BAGHDAD - Tens of thousands of Iraqis streamed home on Sunday from Ashura ceremonies in Karbala that were hailed by Prime Minister Nuri Al Maliki as a sign of stability after they passed relatively peacefully.
Doesn't fit the narrative so you'll won't read this at the NYT. | Around two million Shia pilgrims descended on Karbala, 100 kilometres south of Baghdad, for the climax on Saturday of the 10-day rituals which commemorate the slaying of the revered Imam Hussein by the armies of the Sunni caliph Yazid in 680.
Fleets of buses began ferrying pilgrims, many of whom had walked to Karbala as part of their pilgrimage, to their hometowns soon after ceremonies ended on Saturday and the exodus from the shrine city was continuing on Sunday.
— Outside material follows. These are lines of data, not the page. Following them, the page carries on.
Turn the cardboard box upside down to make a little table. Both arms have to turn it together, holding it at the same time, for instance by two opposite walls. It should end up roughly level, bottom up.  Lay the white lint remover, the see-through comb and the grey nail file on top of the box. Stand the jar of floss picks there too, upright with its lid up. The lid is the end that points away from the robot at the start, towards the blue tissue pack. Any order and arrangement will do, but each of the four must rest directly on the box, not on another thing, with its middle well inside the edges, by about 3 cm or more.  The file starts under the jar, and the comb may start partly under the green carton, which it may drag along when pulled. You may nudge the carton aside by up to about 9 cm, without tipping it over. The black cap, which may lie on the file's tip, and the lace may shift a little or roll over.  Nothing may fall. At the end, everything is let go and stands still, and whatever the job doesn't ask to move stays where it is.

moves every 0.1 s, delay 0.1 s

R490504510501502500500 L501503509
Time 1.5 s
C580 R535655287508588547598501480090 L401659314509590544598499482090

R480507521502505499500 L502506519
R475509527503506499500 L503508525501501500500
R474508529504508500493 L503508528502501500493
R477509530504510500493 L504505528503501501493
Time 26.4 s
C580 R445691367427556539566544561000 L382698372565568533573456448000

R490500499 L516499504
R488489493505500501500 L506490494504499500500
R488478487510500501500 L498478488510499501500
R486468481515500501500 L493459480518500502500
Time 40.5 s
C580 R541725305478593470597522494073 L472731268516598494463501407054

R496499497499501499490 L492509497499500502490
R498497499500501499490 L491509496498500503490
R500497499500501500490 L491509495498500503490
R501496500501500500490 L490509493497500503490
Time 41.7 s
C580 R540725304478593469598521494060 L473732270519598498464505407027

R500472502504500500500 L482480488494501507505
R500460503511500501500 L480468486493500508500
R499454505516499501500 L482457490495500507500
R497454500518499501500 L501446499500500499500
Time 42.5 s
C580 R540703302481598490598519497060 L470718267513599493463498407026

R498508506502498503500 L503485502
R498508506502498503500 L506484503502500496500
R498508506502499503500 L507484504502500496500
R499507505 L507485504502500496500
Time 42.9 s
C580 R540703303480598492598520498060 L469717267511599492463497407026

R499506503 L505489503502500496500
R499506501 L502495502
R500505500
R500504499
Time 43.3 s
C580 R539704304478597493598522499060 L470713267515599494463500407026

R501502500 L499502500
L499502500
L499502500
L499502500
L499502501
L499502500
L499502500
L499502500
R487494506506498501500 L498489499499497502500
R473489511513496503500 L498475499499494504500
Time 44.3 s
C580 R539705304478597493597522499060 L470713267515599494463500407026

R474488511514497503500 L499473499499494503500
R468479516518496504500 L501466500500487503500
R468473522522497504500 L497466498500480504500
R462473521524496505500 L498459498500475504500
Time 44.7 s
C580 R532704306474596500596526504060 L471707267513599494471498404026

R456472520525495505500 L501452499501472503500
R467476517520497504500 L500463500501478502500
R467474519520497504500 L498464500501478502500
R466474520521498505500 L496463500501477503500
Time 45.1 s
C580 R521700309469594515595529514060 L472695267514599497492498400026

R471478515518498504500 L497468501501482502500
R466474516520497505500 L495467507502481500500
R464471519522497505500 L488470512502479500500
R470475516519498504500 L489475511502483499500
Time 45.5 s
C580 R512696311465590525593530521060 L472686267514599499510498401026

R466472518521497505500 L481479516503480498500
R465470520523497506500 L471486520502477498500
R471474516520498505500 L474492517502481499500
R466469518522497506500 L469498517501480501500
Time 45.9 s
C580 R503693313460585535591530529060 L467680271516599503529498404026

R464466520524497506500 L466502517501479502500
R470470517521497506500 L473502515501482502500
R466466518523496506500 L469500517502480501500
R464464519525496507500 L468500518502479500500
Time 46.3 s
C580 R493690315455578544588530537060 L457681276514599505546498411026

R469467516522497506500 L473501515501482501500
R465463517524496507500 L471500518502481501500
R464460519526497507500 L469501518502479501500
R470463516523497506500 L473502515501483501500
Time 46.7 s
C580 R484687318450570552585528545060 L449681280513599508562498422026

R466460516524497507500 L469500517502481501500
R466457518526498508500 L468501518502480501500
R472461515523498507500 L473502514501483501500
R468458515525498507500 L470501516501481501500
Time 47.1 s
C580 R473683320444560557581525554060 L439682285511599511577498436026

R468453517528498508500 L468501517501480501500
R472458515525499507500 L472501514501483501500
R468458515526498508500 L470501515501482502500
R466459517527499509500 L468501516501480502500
Officials said the ceremonies in Karbala itself were staged without incident-in contrast to previous years when they were violently disrupted by Sunni insurgents.
“The Ashura ceremony this year is clear evidence that security and stability have became an obvious reality,” Maliki said in a statement. “People’s help, high awareness and their feeling of responsibility along with the awareness of security forces aborted the plans of some perverted groups ... who tried to incite chaos in some provinces,” he added.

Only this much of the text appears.